On a whistle-stop tour of various departments and people – and getting the idea that they all have personal issues and background secrets that will form this series’ arcs – Pike, Spock, and La’an visit sickbay. There, they are individually greeted by Dr. M’Benga and Nurse Chapel, both of whom are of course familiar to fans of TOS. Babs Olusanmokun is immediately immensely likeable as M’Benga, and Jess Bush as Chapel is probably the most different from all the TOS incarnations in the show, by way of having snark, smarts, and a personality.

Pike, Spock, and La’an in alien disguise (Paramount)

Pike, Spock, and La’an are disguised as the planet’s humanoid inhabitants by means of Chapel’s DNA manipulation. Once they are beamed by Lieutenant Kyle down to the planet’s surface, a mix of tension and Spock-related comedy ensues. However, the biggest obstacle is when Spock’s disguise wears off and gets fixed through DNA transporter magic. That’s probably the weakest point of the entire episode, but it’s just one moment, and the pace is carried on despite this being basically a Prime Directive episode as well as a first contact episode. That still feels good, as meeting new life is what the franchise started off as being about.

The particular situation Number One is put into is a result of Discovery’s second season finale. Pike’s eventual judgement over how the Prime Directive applies here is evocative of what James T. Kirk would have done, and gives us the series’ – and the Federation’s – mission statement. It’s not innovative – not least because it has fifty-six years of tropes to back it up – but, damn, does it feel like proper Star Trek! What’s more, the Gorn are mentioned, as are the Eugenics War and World War III.

Samuel Kirk and Hemmer (Paramount)

During a short stay at Starbase 1 (in orbit of Jupiter), Lieutenant Samuel Kirk (brother of James) and Aenar Chief Engineer Hemmer join the crew before the Enterprise boldly goes back out in search of new life and new civilisations.

Delta4
Rating: 4/5

In short, this is a good premiere.

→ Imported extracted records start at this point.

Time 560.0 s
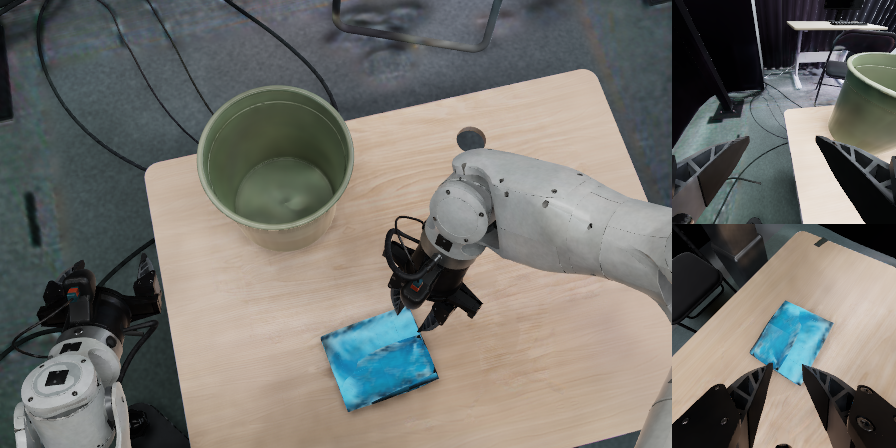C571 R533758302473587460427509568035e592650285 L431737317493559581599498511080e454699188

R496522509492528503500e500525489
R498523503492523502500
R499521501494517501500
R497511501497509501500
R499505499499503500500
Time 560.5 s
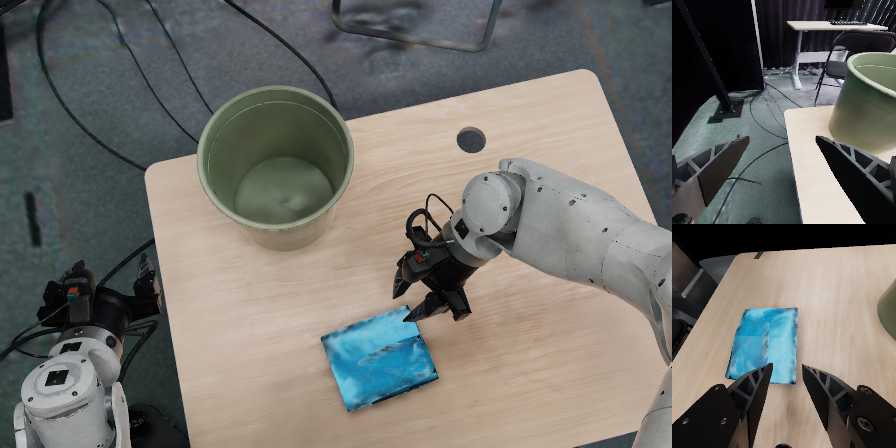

Adrian Holmes is great as Admiral Robert April, whereas Christina Chong is a little less dimensional so far, as La’an, while Melissa Navia barely gets a line yet as Lieutenant Ortegas, and poor Bruce Horak as Hemmer has none.  Despite these faults, it’s s the best pilot episode since Voyager‘s “Caretaker”, and it should settle everyone in nicely for a great new series.